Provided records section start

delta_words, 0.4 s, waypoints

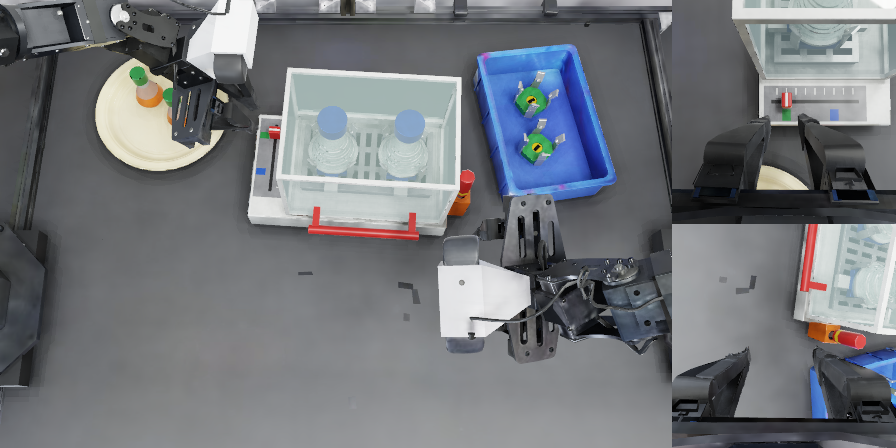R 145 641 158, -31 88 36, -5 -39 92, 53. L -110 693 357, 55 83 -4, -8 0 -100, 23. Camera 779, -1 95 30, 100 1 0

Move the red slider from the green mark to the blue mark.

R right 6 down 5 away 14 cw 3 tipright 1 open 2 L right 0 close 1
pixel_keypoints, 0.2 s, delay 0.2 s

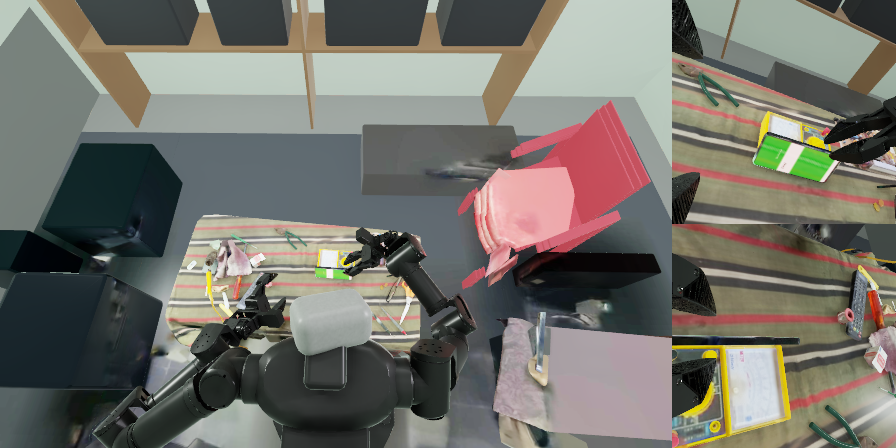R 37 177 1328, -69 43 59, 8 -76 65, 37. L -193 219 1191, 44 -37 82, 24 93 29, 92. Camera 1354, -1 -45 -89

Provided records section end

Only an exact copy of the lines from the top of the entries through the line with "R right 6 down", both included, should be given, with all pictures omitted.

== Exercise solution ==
delta_words, 0.4 s, waypoints

R 145 641 158, -31 88 36, -5 -39 92, 53. L -110 693 357, 55 83 -4, -8 0 -100, 23. Camera 779, -1 95 30, 100 1 0

Move the red slider from the green mark to the blue mark.

R right 6 down 5 away 14 cw 3 tipright 1 open 2 L right 0 close 1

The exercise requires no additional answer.